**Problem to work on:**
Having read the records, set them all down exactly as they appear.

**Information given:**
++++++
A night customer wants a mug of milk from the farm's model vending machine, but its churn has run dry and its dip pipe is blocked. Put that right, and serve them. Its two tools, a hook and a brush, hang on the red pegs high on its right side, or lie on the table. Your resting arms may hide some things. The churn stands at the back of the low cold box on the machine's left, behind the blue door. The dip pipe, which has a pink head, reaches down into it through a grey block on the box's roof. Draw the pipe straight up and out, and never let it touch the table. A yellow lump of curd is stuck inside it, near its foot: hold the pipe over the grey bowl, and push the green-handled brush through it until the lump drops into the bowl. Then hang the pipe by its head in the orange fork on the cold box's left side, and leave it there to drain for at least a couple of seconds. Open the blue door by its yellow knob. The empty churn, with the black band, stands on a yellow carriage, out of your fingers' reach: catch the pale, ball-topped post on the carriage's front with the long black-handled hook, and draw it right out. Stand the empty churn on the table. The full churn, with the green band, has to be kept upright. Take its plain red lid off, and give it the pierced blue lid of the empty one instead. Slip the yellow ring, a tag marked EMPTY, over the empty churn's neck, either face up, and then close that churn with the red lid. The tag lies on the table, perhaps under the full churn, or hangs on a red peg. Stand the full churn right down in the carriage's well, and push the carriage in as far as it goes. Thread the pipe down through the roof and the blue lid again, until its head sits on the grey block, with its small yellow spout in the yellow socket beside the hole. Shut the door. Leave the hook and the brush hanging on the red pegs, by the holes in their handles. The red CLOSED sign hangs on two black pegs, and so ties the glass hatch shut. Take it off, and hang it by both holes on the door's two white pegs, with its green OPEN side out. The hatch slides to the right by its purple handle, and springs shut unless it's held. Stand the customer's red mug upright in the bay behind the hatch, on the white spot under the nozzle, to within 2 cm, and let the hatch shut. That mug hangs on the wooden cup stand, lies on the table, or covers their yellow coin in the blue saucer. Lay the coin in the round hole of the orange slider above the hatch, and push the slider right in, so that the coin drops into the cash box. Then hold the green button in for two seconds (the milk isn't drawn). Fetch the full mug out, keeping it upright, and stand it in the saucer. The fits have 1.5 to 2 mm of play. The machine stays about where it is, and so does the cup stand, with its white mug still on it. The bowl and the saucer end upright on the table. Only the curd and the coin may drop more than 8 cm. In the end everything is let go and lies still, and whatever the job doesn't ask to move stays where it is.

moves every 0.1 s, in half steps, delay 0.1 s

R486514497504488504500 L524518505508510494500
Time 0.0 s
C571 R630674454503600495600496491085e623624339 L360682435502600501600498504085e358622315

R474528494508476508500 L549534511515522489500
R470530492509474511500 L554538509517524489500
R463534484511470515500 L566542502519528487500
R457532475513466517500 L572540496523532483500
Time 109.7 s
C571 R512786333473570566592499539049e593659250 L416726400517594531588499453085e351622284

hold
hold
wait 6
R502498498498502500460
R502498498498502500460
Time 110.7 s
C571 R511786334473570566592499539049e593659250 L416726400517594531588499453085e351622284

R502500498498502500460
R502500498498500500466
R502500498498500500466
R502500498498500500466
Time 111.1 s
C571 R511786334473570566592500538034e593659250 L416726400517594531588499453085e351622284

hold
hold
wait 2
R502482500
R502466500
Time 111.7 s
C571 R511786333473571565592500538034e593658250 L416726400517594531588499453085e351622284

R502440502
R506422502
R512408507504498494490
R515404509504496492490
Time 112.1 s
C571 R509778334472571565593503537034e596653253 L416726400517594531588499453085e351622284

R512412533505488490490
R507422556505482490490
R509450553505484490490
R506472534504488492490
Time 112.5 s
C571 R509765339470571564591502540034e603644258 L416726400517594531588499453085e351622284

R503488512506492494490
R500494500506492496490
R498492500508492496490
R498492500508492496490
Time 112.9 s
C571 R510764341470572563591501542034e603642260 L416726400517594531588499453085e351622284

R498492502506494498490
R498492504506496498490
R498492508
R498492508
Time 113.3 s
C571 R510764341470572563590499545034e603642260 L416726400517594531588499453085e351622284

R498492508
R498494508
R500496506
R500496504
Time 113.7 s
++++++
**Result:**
A night customer wants a mug of milk from the farm's model vending machine, but its churn has run dry and its dip pipe is blocked. Put that right, and serve them. Its two tools, a hook and a brush, hang on the red pegs high on its right side, or lie on the table. Your resting arms may hide some things. The churn stands at the back of the low cold box on the machine's left, behind the blue door. The dip pipe, which has a pink head, reaches down into it through a grey block on the box's roof. Draw the pipe straight up and out, and never let it touch the table. A yellow lump of curd is stuck inside it, near its foot: hold the pipe over the grey bowl, and push the green-handled brush through it until the lump drops into the bowl. Then hang the pipe by its head in the orange fork on the cold box's left side, and leave it there to drain for at least a couple of seconds. Open the blue door by its yellow knob. The empty churn, with the black band, stands on a yellow carriage, out of your fingers' reach: catch the pale, ball-topped post on the carriage's front with the long black-handled hook, and draw it right out. Stand the empty churn on the table. The full churn, with the green band, has to be kept upright. Take its plain red lid off, and give it the pierced blue lid of the empty one instead. Slip the yellow ring, a tag marked EMPTY, over the empty churn's neck, either face up, and then close that churn with the red lid. The tag lies on the table, perhaps under the full churn, or hangs on a red peg. Stand the full churn right down in the carriage's well, and push the carriage in as far as it goes. Thread the pipe down through the roof and the blue lid again, until its head sits on the grey block, with its small yellow spout in the yellow socket beside the hole. Shut the door. Leave the hook and the brush hanging on the red pegs, by the holes in their handles. The red CLOSED sign hangs on two black pegs, and so ties the glass hatch shut. Take it off, and hang it by both holes on the door's two white pegs, with its green OPEN side out. The hatch slides to the right by its purple handle, and springs shut unless it's held. Stand the customer's red mug upright in the bay behind the hatch, on the white spot under the nozzle, to within 2 cm, and let the hatch shut. That mug hangs on the wooden cup stand, lies on the table, or covers their yellow coin in the blue saucer. Lay the coin in the round hole of the orange slider above the hatch, and push the slider right in, so that the coin drops into the cash box. Then hold the green button in for two seconds (the milk isn't drawn). Fetch the full mug out, keeping it upright, and stand it in the saucer. The fits have 1.5 to 2 mm of play. The machine stays about where it is, and so does the cup stand, with its white mug still on it. The bowl and the saucer end upright on the table. Only the curd and the coin may drop more than 8 cm. In the end everything is let go and lies still, and whatever the job doesn't ask to move stays where it is.

moves every 0.1 s, in half steps, delay 0.1 s

R486514497504488504500 L524518505508510494500
Time 0.0 s
C571 R630674454503600495600496491085e623624339 L360682435502600501600498504085e358622315

R474528494508476508500 L549534511515522489500
R470530492509474511500 L554538509517524489500
R463534484511470515500 L566542502519528487500
R457532475513466517500 L572540496523532483500
Time 109.7 s
C571 R512786333473570566592499539049e593659250 L416726400517594531588499453085e351622284

hold
hold
wait 6
R502498498498502500460
R502498498498502500460
Time 110.7 s
C571 R511786334473570566592499539049e593659250 L416726400517594531588499453085e351622284

R502500498498502500460
R502500498498500500466
R502500498498500500466
R502500498498500500466
Time 111.1 s
C571 R511786334473570566592500538034e593659250 L416726400517594531588499453085e351622284

hold
hold
wait 2
R502482500
R502466500
Time 111.7 s
C571 R511786333473571565592500538034e593658250 L416726400517594531588499453085e351622284

R502440502
R506422502
R512408507504498494490
R515404509504496492490
Time 112.1 s
C571 R509778334472571565593503537034e596653253 L416726400517594531588499453085e351622284

R512412533505488490490
R507422556505482490490
R509450553505484490490
R506472534504488492490
Time 112.5 s
C571 R509765339470571564591502540034e603644258 L416726400517594531588499453085e351622284

R503488512506492494490
R500494500506492496490
R498492500508492496490
R498492500508492496490
Time 112.9 s
C571 R510764341470572563591501542034e603642260 L416726400517594531588499453085e351622284

R498492502506494498490
R498492504506496498490
R498492508
R498492508
Time 113.3 s
C571 R510764341470572563590499545034e603642260 L416726400517594531588499453085e351622284

R498492508
R498494508
R500496506
R500496504
Time 113.7 s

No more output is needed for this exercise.